After lunch on the first day, our collegiate group dispersed to multiple rooms to have a model UN debate or personal opinion discussion. I represented The United Kingdom of Great Britain and Northern Ireland in the historical committee to change history by debating the topics of the creation of Israel and the subject of Capitalism versus Communism. As I researched my topic, I was unaware that at the beginning of the committee, the delegates in the committee would vote on which time period we would discuss. I prepared for the debate to be during the time period of the 1920s because the British assumed control over the region according to a decision of the League of Nations and my stance was to create Israel. At the beginning of the debate, Kenta Okaneku, the Moderator of the debate, proposed we do an obligatory speakers list, meaning that I was not able to get a firm grasp of how the committee ran because I have only participated in a model UN mock conference during the fall of my freshman year. It was determined that each speaker would be given one minute to talk about their delegations opinion on the subject matter. I went up in front of the committee and gave a five second speech about my delegation’s opinion before giving up the rest of my time. After everyone went, we entered a moderated caucus to discuss the creation of Israel. Since I didn’t have much research on the opinion of the United Kingdom in 1948, I had to only use the knowledge I learned from past history classes. As the debate went on, I became more and more confident and raised my placard to speak more. I became allies with a few countries, but the opposition still had a majority. The debate is still continuing and the potential resolutions could go either way right now.
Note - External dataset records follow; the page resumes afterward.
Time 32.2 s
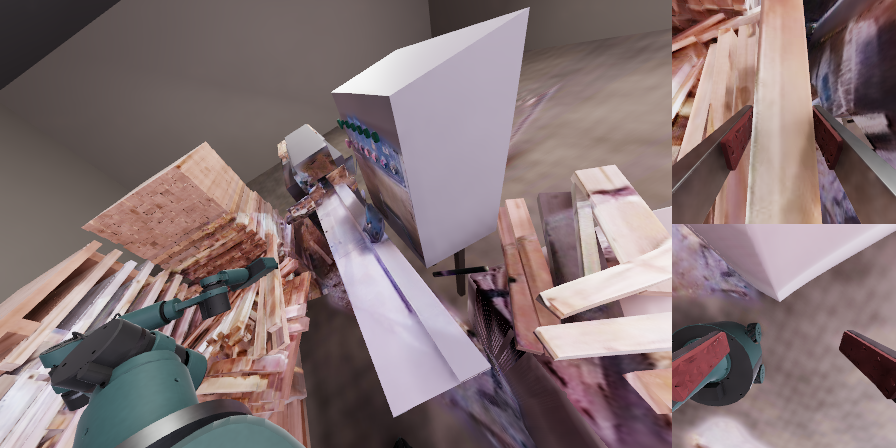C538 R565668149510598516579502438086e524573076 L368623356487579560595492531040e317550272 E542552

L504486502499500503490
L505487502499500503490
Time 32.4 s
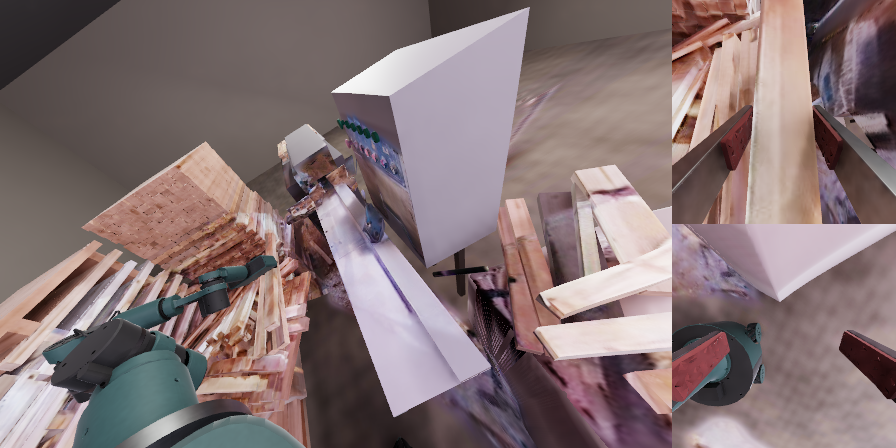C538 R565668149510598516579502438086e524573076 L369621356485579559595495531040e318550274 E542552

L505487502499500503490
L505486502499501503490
After a long night of travels, we all made it to the Opening Ceremony at last. Although we did not get much sleep, the adrenaline kicked in and we were feeling the nerves mixed with excitement. Not knowing what to expect, we all filed into the seats of the ceremony eager to see what awaited us. The beautiful campus of Carol Baur surrounded us as we sat in the warm sun gazing at the breathtaking view of the city. As the ceremony began, we were delighted by the melodious tunes from the Mexican Military. We felt extremely welcomed by many important Mexican officials. Felipe Queipo, a United Nations Member, inspired us as he stated “the youth are not the future, they are the present.” After the ceremony, we were ready to begin in our committees discussing worldwide issues and brainstorming our own solutions together.